I think one exercise that I used to do, and still do, to try to get a feel for organizing an improvisation is to play really short improvisations. I'll pause, and then try some crazy new idea that moves in a way I'm not used to...and then try to take that idea as far as I can. Over the years, this exercise gradually turned into improvising short pieces.

One thing I definitely don't do personally is think in terms of my music as discrete chunks like "intro " "verse," etc. Maybe for popular music this would be different, but for classical improvisation I think in terms of what Ted calls "cells." In other words, those cool melodies and ideas you come up with can be thought of as something more complex than a discrete chunk of notes. A melody has a contour, and a rhythm. You could borrow parts of what you're playing and repeat it later, or repeat it verbatim (not as interesting to repeat exactly). It's actually easier to think about it this way because then you do not force yourself to remember every precise detail of what you're playing, it is more vague than that.

So form becomes more than a series of chunks that can be labelled with letters. Imagine if you wrote ABACA down on a piece of paper with really wet ink, and then you smear the letters into each other. That's kind of what I'm trying to say. It's more interesting.

Bottom line is---depending on how experienced you are with improvisation---if you've started fairly recently the best thing for you to do is to do it a lot, regardless of form. Get as much experience with as many different scales, chords, rhythms, styles (if you wish) as you can, and record yourself a lot.

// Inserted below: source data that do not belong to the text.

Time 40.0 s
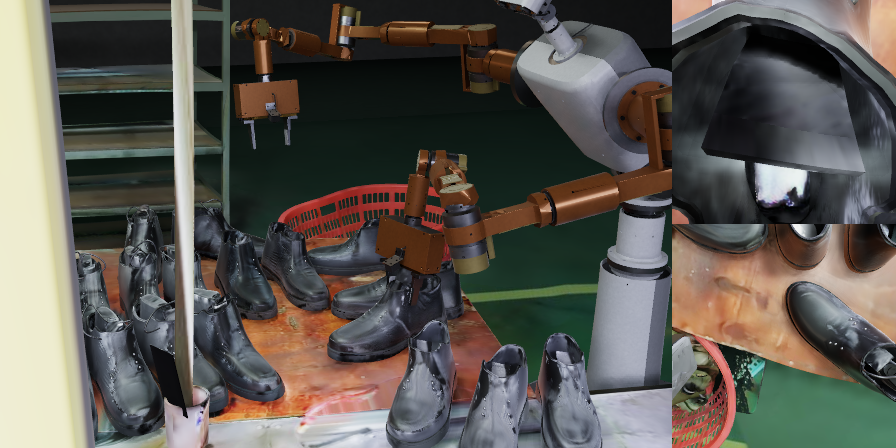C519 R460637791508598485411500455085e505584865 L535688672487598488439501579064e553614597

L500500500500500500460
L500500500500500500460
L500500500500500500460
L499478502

If you pick up a specific piece of advice from a book, then you'll just play that specific piece of advice--you won't play what you have inside. That's what I'm trying to communicate here.

Of course, if you're picking up a specific style, that's different. I also like to play boogie woogie. Boogie woogie has a lot of traditions that do not change much from piece to piece, so it would be easier to learn from specific chunks of advice from a book. However---the above advice I've written can be applied even to a relatively constrained style as boogie and give you more flexibility. For example, rather than play a rigid unchanging left hand pattern, I have the ability to make it move around more contrapuntally---largely due to developing improvisation in this more "random" way as I described above.

Good luck! *edit* one more thing. The above advice is a flawed attempt to distil many years of experience of my own combined with correspondence with an experienced improviser---a very difficult feat. Thus, in addition to picking up little bits of advice that you might find like my forum post here---find an experienced improviser to talk to. If you find someone who wants to encourage your growth, it could really change your life! It did for me!  There's also the resident Improvisations forum. Improvisers of all skill levels are welcome. Everyone there is nice and encouraging and often have useful things to say.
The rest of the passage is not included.